[R] aov error with large data set

Peter Dalgaard p.dalgaard at biostat.ku.dk
Wed Jul 16 20:27:26 CEST 2008


Mike Lawrence wrote:
> I'm looking to analyze a large data set: a within-Ss 2*2*1500 design 
> with 20 Ss. However, aov() gives me an error, reproducible as follows:
>
> id = factor(1:20)
> a = factor(1:2)
> b = factor(1:2)
> d = factor(1:1500)
> temp = expand.grid(id=id, a=a, b=b, d=d)
> temp$y = rnorm(length(temp[, 1])) #generate some random DV data
> this_aov = aov(
>     y~a*b*d+Error(id/(a*b*d))
>     , data=temp
> )
>
> While yields the following error:
> "
> Error in model.matrix.default(mt, mf, contrasts) :
>   allocMatrix: too many elements specified
> "
>
> Any suggestions?
>
This is an inherent weakness of aov(), or at least the current 
implementation thereof.

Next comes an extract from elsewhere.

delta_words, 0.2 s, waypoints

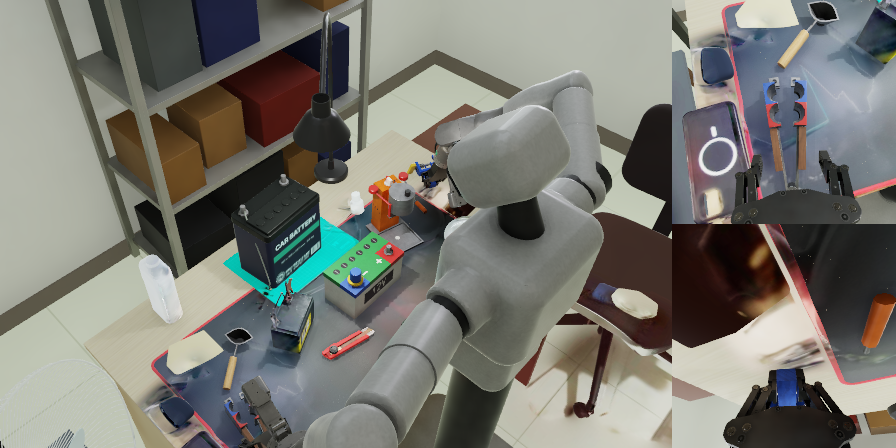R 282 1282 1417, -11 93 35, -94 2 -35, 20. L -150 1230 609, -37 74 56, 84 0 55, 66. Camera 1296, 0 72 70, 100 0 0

You end up fitting a set of linear models with a 
huge number of parameters, in order to get the separation into strata. 
The column dimensions of the design matrices are the number of random 
effects, and if you have 60000 of those, you run out of storage. (As 
written, you even have 120000=20*2*2*1500 for the id*a*b*d term, but 
removing it isn't really going to help.)

(30 years ago, a much more efficient algorithm was implemented in 
Genstat, but we seem to be short of volunteers to reimplement it...)

Ideas? Here are three:

lme4 should be able to handle such designs. It won't get the df for the 
F tests, but you could work them out by hand.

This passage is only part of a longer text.